The accommodative stimulus and accommodative response were adjusted at the corneal plane50. Continuous accommodative responses were fitted with a 3-degree polynomial equation as a function of accommodative stimulus. The steepest slope of the curve was calculated. Accommodative lag area was defined as the area of underaccommodation between the 1:1 line and the response curve in the stimulus–response plot between 0 and 6 D (ALA 0–6) (see Fig. 2). The accommodative lag for a given stimulus was obtained by subtracting the accommodative response from the accommodative stimulus. The ASRC of each subject was measured at least three times, and the curve with the best fit (highest R2 value) was chosen for analysis.

Figure 2
figure 2

Accommodative stimulus–response curve and accommodative lag area. ASRCs were fitted with a 3-degree polynomial equation (dashed line). The shaded area represents the accommodative lag area between the 1:1 line and the fitted accommodative stimulus–response curve between 0 and 6 D.

Myopia progression at enrolment

In this study, retrospective and prospective refraction from the enrolment could be obtained from the outpatient database system based on noncycloplegic subjective spherical equivalent refraction (SER). Because the development of myopia is nonlinear27, the classic Gompertz function is fitted with each subject's longitudinal dataset, including at least four records of SER with an interval of more than 6 months between each visit (Fig. 3).
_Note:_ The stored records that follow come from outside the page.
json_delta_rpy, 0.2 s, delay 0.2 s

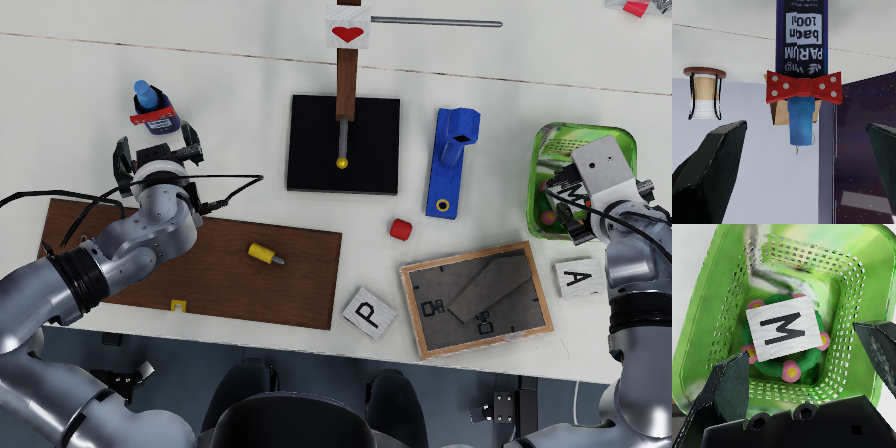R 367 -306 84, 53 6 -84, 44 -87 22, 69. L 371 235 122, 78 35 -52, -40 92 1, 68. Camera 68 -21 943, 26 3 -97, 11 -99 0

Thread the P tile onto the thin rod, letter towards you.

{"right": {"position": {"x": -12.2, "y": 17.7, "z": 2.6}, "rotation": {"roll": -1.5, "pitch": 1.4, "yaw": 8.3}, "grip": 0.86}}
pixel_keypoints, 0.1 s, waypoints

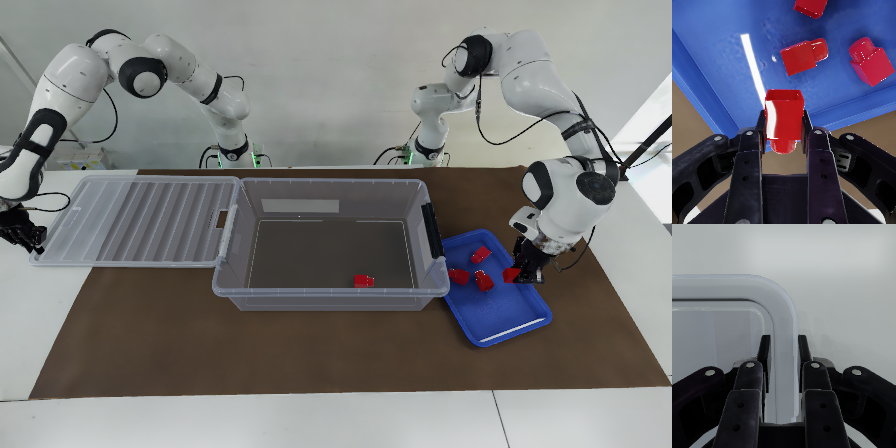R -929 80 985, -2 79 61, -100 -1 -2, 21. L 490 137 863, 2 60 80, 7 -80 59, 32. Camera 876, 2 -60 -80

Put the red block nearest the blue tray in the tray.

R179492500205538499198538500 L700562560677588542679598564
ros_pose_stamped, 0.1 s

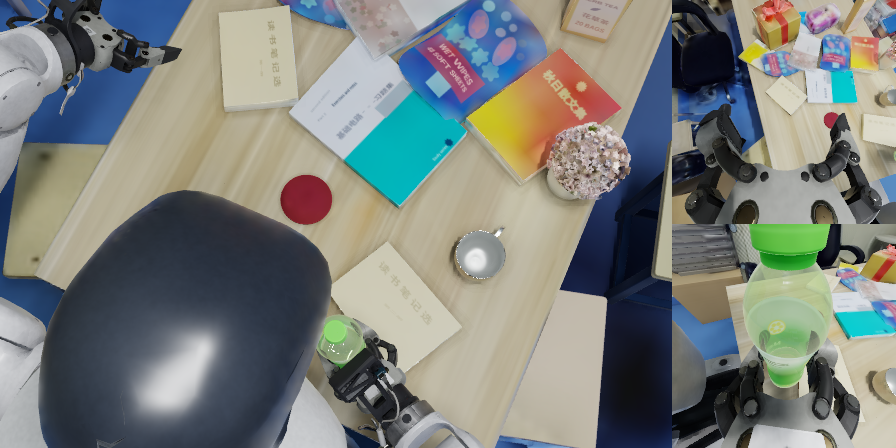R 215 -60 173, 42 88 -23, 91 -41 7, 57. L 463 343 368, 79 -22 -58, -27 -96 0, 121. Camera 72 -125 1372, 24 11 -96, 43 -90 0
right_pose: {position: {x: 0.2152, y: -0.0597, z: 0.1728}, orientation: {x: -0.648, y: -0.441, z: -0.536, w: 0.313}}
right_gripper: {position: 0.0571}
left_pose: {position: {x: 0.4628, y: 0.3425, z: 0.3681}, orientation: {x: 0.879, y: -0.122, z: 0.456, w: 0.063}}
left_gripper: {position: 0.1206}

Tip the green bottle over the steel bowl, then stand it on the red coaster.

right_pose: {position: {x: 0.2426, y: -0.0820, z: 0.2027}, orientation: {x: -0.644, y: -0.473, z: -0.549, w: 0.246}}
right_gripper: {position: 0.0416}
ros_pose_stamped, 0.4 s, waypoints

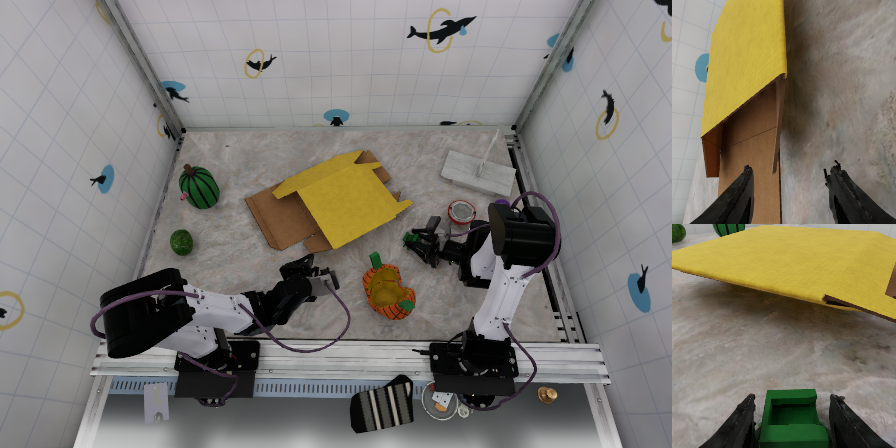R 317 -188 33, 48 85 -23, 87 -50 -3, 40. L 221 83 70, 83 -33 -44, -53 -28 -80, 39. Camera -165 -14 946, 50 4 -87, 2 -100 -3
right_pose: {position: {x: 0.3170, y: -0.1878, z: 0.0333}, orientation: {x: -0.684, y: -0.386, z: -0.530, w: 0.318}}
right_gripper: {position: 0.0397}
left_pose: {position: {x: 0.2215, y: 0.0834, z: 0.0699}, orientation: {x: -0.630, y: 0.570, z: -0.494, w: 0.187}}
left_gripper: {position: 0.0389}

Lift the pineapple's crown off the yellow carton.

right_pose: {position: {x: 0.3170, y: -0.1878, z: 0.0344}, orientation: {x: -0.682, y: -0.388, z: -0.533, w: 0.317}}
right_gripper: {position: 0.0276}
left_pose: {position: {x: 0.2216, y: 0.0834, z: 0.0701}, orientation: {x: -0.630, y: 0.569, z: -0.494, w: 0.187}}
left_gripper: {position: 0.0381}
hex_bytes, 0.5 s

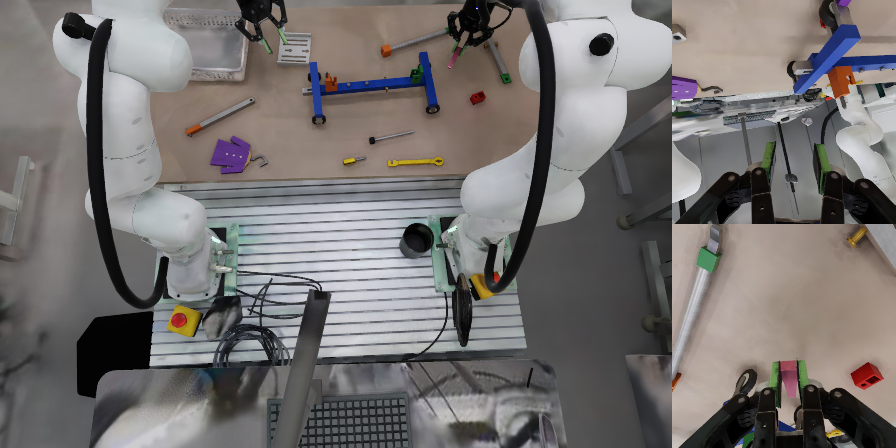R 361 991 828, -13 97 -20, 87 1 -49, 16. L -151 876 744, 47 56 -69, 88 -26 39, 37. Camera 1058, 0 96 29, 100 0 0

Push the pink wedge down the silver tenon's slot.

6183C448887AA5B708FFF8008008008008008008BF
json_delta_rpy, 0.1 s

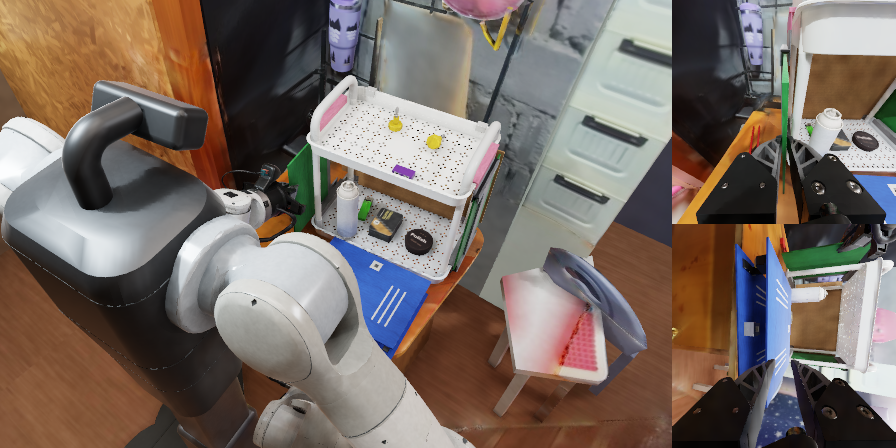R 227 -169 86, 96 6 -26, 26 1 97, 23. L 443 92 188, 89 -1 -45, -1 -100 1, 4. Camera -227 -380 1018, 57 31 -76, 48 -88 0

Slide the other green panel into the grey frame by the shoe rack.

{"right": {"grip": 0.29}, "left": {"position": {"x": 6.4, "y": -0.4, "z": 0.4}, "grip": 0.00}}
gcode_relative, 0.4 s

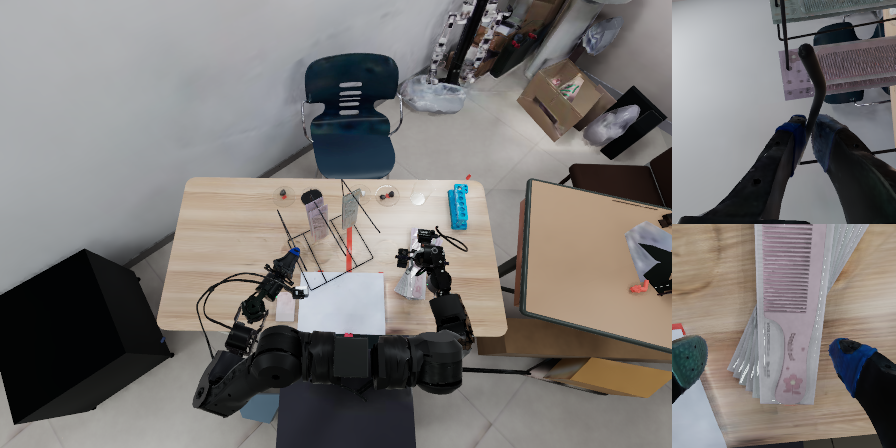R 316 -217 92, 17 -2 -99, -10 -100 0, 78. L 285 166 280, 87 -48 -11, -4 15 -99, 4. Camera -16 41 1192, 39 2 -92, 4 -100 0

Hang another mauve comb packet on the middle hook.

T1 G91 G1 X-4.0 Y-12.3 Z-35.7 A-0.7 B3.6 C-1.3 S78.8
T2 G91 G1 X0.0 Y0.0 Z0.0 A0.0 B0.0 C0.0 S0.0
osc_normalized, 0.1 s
The equation is \(Y=a{e}^{-b{e}^{-kx}}\), where Y equals the refractive error at a given visit and x is the visit time relative to the visit that obtained the first record of SER. Myopia progression rate at enrolment is the first derivative of the Gompertz function, defined as the change in SER per year (Fig. 1).

Figure 3
figure 3

The trend in myopia progression of one subject fitted with the Gompertz function (solid line). The filled circle represents the SER at enrolment, while open circles represent the retrospective and prospective SER. The slope of the tangential line (red line) at enrolment is the first derivative of the Gompertz function (dashed line), which represents the rate of myopic progression at enrolment.

Statistical analysis

Data from the right eye were analysed by IBM SPSS Statistics software, version 25 (SPSS, Inc., Chicago, IL). A nonlinear regression analysis was used to fit the refractive data with the Gompertz function. The goodness of curve fit depended on the R2 value. A mixed linear model for multilevel repeated-measures data was used to explore the associations between the rate of myopia progression at enrolment and accommodative parameters adjusted by age and SER. The covariates evaluated in the models were the accommodative lag at different stimuli, largest slope of ASRC, accommodative lag area, DAF and sex.